池芮对自己那偏心眼的老爹还是了解的,那就是个欺软怕硬的货,小王爷动动手指头就能把他按趴下。
谢景昭头发被她揉成了一个烂鸟窝也毫不介意:“那可没准,太子马上就要名正言顺的监国理政了,本王那位岳父大人该是没死心,还一直盯着他呢,万一他觉得即将有了新靠山而硬了腰板儿,本王也未必镇得住他。”
池芮是一听说谢景时的事就烦躁还容易恐慌,又胡乱使劲的揉他头发泄气。
次日夫妻俩并没有起太早,差不多睡了个自然醒,起身洗漱更衣,吃了点儿东西垫肚子,这才不紧不慢的去了柳家。
柳家的宅子也是一座传了三代的老宅,地方不算很大,三进院落加一个小园子。
以往另外两家都在任上,只二房一家带着各家在京求学的哥儿们住着,地方算是很宽敞的,但如今另外两房夫妻四人又带了四五个女儿幼子回来,本来看着偌大一座宅子,人丁兴旺,竟也瞧着拥堵了。
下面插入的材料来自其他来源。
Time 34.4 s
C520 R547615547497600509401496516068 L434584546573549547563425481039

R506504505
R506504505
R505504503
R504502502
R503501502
因着谢景昭的身份,门房小厮见他亲自陪同池芮前来,赶紧就进里面通传,很快柳大老爷就亲自带着一家子迎出来。
过年之前年货池芮也给柳家送了一份,这会儿不需另外打点,但她还记着她成婚那会儿柳家大房和三房也都托了二房给她添妆的事,所以这回算着柳家的表兄弟姐妹的人数,按人头分别备了体面的见面礼。
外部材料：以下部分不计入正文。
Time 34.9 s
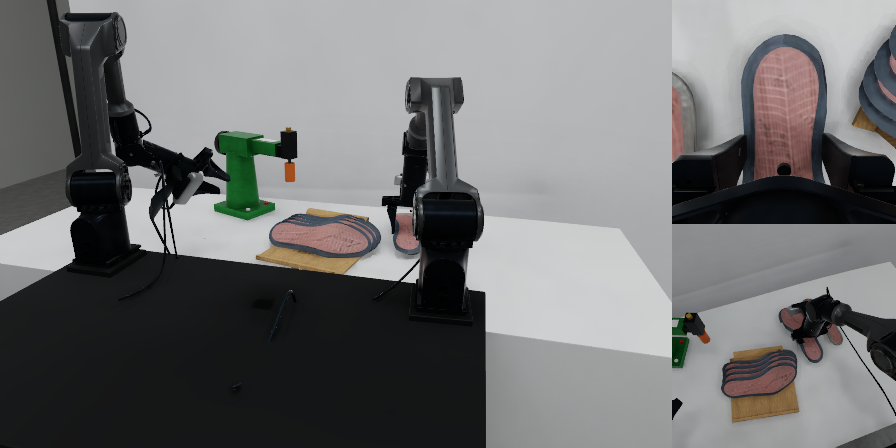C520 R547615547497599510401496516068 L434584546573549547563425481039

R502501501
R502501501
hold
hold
几个表兄弟,人手一方好砚,两支紫毫笔,这些大都是从谢景昭的私库里倒腾出来的,反正他库里堆的好东西甚多,放着也是放着;然后给一众表姐妹的,则无非还是首饰了,姑娘们最大的喜好也就在这上头了。
因着今日家宴,柳家有意活络关系,所以府里就没太拘谨,也没单独领谢景昭去前厅单独招待,而是一家人全部坐到了二院正屋,男人们在厅里喝茶叙话,女眷则挤在旁边的暖阁说话。